O'Brien plays George Steele, whom we first meet in the throes of an alcoholic bender and apparent mental breakdown. In typically circuitous noir style, we soon learn that he began his evening aboard a train that crashed. The problem? The cops have no record of a train wreck. Even in 1946, they kept track of that kind of stuff. So it's not looking good for our hero's sanity. One of his museum colleagues (Claire Trevor) agrees to help him clear his name. He retraces his steps, beginning with another ride on the same train that made him loopy. So far it's a little Lady Vanishes with a some Spellbound tossed in for good measure.
I'm fine with derivative filmmaking, but in those particular Hitchcock films, it’s the romance that keeps me coming back. Here, Claire Trevor manages to play both gal Friday and mysterious dame. Her friendship with O’Brien teeters on the edge of romance and, although it's not a huge surprise when they hook up, it's satisfying. Marshall provides the third side of the triangle, but that plot element doesn't really work. He and Trevor have no chemistry, and in one scene she admits that he makes her miserable. If it weren't for Marshall’s sudden uptick in energy at the end of the movie, I would want to give him B-12 shots. Eventually, however, he solves the crime with panache and starts to seem like an actor who might be worthy of a detective series of his own.
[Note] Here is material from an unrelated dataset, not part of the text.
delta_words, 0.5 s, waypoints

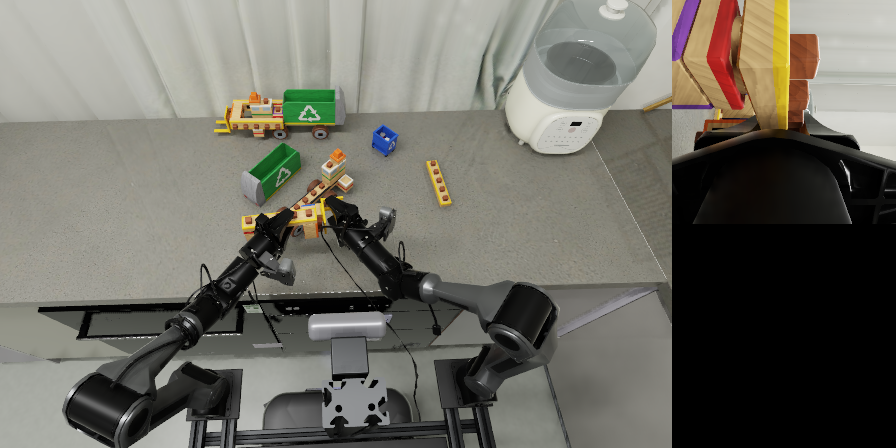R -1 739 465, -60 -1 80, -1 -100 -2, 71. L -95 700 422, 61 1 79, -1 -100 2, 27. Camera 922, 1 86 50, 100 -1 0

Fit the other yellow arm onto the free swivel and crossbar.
Speaking of detective series, I let out an internal "squee" every time someone in the movie called O'Brien "Mr. Steele." I can't help but wonder if the creators of my all-time favorite TV show, Remington Steele, weren't referencing Crack Up. If you gave Pat O'Brien's wardrobe to a woman, turned the urbane undercover cop into an urbane undercover con man, kept the references to art theft and forgery, squinted and stood back twenty paces, you might have Remington Steele.
Thanks to the epic series The 100 Greatest Posters of Noir, I will never take movie advertisements at face value again. This poster is terrible. If Where Danger Lives did a 100 Worst, this might well make the list. The title is too small and the tagline is too big. The cracked font is an obvious concept carried out in a half-assed fashion, and, combined with the green, the whole thing reminds me of a turtle. Claire Trevor looks nothing like the poor woman on the poster, who appears to have a painfully broken leg. Pat O'Brien’s portrait does him no favors, either. Herbert Marshall gets third billing, but his portrait dominates the poster. Maybe the artist was a secret Herbert Marshall fan? Nah: no one with such good taste could turn out this little fiasco.